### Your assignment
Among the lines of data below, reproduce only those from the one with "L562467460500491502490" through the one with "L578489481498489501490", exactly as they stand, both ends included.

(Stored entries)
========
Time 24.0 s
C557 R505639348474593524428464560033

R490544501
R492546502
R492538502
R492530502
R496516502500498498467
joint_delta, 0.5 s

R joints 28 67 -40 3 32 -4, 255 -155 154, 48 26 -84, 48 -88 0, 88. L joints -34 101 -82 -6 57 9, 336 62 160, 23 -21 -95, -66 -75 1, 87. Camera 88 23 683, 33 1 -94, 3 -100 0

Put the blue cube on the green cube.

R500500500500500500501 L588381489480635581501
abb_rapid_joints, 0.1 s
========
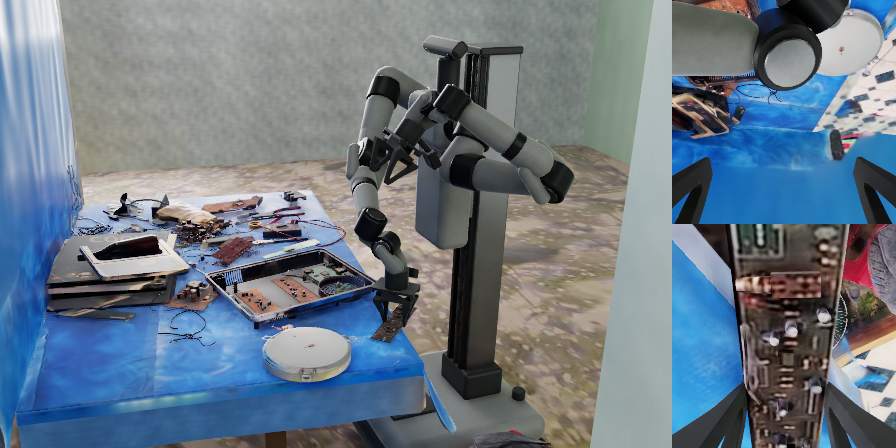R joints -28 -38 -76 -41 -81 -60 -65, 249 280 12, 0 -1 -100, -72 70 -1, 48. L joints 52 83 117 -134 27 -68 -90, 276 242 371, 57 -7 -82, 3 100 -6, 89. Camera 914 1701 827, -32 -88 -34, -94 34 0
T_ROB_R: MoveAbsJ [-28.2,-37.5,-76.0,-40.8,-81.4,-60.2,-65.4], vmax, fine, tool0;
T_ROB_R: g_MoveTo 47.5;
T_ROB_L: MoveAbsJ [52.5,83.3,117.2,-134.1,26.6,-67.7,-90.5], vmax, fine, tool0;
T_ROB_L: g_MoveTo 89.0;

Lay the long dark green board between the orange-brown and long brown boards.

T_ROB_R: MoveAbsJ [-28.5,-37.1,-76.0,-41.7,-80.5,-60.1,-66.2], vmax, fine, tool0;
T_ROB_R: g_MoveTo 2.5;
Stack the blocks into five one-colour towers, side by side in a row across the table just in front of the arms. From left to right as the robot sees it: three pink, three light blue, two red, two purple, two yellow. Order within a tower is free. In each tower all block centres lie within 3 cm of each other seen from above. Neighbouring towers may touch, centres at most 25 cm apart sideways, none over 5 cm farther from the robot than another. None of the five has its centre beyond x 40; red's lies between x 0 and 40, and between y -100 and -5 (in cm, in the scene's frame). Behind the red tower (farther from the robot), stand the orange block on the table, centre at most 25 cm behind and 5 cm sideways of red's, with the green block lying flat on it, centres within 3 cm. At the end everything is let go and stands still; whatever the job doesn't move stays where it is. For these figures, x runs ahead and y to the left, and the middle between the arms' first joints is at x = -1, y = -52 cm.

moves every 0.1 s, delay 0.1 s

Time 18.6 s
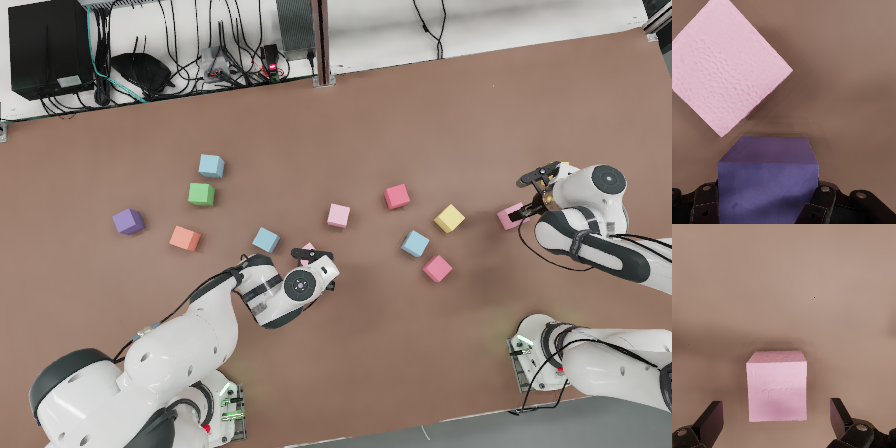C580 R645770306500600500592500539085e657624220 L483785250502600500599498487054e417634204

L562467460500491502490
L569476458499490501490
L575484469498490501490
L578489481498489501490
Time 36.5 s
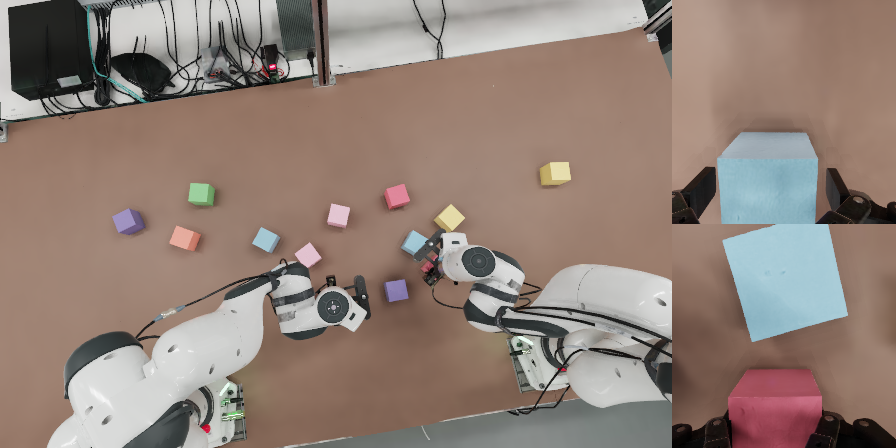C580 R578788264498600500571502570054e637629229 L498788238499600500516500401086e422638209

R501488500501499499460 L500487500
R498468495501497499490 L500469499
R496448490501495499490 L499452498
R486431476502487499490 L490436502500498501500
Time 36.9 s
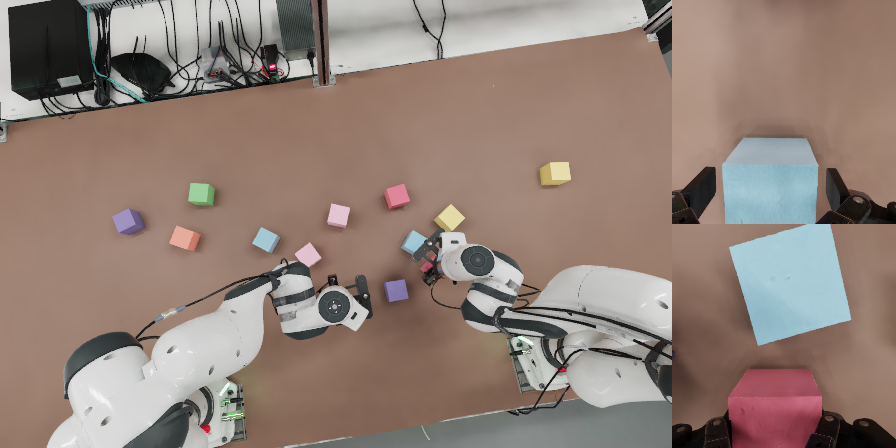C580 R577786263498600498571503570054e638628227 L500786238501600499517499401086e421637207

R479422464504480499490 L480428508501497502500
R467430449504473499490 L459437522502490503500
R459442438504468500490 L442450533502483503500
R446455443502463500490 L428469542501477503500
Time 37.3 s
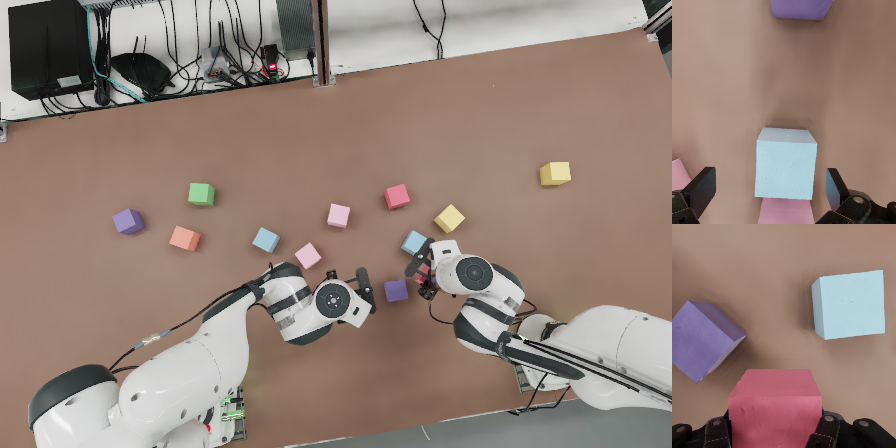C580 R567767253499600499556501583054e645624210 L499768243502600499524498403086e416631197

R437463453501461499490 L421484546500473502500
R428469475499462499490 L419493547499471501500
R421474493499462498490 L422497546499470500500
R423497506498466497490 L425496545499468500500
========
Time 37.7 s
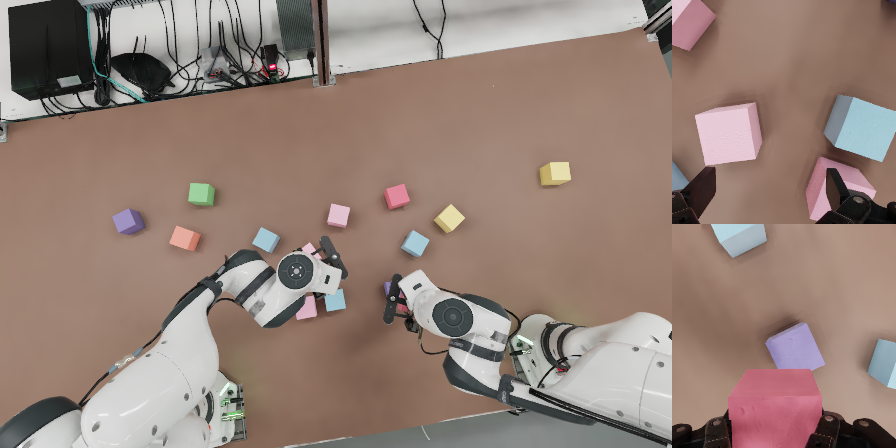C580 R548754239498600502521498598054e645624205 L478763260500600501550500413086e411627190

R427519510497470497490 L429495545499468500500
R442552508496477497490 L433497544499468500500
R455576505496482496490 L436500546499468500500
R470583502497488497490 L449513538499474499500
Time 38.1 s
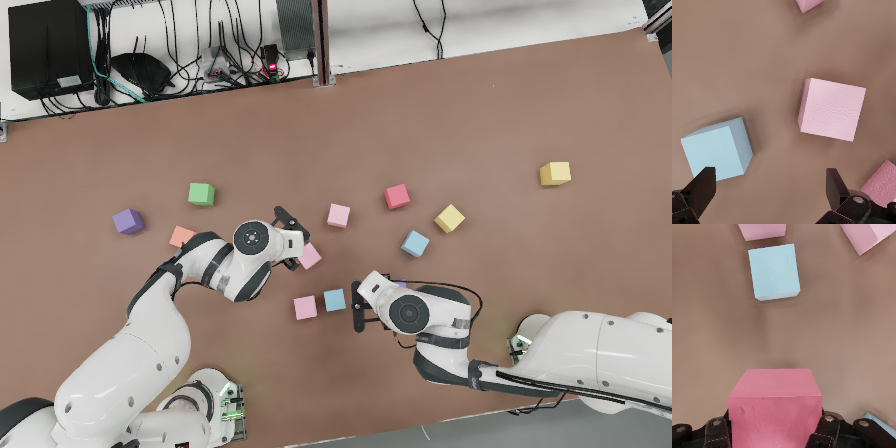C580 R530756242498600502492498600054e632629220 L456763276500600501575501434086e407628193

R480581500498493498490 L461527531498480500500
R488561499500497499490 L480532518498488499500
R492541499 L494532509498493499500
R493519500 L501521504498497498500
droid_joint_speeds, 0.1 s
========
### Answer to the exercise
L562467460500491502490
L569476458499490501490
L575484469498490501490
L578489481498489501490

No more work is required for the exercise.